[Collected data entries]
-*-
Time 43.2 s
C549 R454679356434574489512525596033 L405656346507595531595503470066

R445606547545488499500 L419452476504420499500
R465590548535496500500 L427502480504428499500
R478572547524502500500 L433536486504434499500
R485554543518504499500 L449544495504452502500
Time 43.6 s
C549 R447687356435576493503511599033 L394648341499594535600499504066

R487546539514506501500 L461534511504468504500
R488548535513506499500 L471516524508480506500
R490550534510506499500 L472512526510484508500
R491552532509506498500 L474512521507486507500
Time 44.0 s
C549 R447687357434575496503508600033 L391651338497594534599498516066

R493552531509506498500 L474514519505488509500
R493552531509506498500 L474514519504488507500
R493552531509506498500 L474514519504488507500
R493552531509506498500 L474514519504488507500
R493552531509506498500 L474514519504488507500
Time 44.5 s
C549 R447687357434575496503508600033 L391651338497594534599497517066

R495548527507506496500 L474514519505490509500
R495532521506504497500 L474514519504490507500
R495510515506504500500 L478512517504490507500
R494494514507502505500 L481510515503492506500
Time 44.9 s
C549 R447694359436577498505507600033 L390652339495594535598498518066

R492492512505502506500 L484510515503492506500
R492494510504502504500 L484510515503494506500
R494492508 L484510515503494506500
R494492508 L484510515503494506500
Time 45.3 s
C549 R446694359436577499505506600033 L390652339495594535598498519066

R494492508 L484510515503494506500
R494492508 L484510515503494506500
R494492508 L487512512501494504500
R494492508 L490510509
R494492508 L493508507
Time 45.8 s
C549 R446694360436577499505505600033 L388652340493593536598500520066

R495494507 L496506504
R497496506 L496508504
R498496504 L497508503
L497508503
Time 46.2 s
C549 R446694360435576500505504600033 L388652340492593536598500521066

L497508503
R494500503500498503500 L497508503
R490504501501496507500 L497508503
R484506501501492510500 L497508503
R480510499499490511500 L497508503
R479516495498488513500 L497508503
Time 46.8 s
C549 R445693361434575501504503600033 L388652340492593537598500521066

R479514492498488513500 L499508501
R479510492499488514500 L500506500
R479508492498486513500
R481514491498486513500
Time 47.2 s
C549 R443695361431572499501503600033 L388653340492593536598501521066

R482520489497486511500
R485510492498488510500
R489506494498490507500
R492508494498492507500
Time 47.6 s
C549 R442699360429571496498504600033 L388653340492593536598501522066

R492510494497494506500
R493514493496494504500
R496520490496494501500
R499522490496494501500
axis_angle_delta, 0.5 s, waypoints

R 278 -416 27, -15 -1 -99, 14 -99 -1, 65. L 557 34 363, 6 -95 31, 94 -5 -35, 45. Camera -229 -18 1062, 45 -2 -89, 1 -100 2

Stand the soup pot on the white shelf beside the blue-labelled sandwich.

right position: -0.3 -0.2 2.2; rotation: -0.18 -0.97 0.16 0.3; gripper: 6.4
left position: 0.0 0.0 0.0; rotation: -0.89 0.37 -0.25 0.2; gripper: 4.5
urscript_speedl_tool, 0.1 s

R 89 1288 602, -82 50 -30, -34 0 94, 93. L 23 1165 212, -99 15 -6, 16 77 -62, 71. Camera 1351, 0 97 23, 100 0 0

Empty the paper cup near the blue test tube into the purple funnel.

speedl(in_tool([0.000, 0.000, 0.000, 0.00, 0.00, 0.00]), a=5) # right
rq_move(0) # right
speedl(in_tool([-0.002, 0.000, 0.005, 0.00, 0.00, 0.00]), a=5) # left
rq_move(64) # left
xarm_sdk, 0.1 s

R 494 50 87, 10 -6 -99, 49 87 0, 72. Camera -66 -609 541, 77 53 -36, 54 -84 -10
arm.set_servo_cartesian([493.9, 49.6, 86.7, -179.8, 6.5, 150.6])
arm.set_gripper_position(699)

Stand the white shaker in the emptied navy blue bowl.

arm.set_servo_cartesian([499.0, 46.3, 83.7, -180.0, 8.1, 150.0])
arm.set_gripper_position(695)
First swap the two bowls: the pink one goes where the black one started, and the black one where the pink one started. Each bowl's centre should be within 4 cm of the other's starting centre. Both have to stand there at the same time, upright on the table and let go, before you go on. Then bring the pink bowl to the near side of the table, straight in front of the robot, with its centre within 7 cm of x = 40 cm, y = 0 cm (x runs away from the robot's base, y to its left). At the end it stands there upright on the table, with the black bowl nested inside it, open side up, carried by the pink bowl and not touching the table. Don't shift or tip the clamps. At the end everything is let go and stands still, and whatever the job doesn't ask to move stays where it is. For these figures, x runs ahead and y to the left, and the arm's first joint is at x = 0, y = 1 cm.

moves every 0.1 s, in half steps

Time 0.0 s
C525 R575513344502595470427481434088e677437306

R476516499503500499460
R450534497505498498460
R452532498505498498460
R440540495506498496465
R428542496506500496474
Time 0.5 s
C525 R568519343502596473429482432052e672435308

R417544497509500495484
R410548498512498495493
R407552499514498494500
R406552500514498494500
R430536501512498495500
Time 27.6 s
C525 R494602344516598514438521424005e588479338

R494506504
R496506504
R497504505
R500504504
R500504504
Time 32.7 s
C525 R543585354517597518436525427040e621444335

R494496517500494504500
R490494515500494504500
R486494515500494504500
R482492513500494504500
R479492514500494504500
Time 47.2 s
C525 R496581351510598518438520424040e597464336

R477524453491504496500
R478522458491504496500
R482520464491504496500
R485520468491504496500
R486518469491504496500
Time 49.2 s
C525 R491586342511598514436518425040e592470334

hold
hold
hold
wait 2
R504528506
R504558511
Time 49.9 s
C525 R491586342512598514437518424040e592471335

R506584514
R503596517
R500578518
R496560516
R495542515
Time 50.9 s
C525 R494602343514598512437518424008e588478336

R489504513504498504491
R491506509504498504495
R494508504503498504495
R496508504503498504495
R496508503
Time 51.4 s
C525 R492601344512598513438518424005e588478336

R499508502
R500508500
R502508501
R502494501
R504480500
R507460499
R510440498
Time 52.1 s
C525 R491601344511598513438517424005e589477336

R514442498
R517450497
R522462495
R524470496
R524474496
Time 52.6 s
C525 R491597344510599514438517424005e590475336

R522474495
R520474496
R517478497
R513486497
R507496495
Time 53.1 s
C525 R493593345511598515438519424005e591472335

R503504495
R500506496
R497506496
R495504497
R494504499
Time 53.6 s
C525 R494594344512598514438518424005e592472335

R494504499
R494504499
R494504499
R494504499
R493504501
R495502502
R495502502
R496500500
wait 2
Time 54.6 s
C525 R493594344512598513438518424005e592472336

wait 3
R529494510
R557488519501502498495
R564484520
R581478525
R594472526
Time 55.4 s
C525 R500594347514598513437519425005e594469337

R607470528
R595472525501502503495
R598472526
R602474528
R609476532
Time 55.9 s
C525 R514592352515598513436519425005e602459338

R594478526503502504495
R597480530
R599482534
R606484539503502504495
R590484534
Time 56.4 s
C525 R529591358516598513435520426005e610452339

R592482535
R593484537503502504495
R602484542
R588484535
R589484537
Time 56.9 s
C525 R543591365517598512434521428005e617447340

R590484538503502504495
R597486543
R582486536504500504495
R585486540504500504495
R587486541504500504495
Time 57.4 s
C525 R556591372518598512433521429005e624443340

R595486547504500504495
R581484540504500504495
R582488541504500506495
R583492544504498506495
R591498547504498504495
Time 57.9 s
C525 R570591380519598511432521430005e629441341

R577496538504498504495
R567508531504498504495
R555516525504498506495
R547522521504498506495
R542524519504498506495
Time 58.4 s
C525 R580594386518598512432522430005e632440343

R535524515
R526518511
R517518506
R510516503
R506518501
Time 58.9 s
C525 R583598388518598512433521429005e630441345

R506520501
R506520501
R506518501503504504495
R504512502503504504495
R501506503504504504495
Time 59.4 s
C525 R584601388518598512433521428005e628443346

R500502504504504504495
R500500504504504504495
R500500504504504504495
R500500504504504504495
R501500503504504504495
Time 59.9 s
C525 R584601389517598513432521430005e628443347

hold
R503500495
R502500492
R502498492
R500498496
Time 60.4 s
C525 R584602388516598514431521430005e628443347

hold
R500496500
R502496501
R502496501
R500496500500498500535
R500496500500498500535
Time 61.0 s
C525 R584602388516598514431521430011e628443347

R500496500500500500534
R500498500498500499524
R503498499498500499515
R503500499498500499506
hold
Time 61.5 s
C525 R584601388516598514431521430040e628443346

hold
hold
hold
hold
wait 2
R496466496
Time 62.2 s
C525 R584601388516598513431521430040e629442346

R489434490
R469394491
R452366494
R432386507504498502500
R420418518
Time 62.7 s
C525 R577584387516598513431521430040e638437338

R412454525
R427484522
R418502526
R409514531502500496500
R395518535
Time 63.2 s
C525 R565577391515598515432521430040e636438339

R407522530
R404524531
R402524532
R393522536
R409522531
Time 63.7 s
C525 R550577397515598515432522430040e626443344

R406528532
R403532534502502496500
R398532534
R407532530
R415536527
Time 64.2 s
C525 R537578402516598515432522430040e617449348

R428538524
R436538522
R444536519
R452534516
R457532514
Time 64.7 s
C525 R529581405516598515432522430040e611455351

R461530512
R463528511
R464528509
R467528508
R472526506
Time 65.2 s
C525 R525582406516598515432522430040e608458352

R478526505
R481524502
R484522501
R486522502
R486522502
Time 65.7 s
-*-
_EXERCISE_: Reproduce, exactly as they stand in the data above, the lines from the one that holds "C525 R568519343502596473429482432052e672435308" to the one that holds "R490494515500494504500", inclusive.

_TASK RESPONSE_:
C525 R568519343502596473429482432052e672435308

R417544497509500495484
R410548498512498495493
R407552499514498494500
R406552500514498494500
R430536501512498495500
Time 27.6 s
C525 R494602344516598514438521424005e588479338

R494506504
R496506504
R497504505
R500504504
R500504504
Time 32.7 s
C525 R543585354517597518436525427040e621444335

R494496517500494504500
R490494515500494504500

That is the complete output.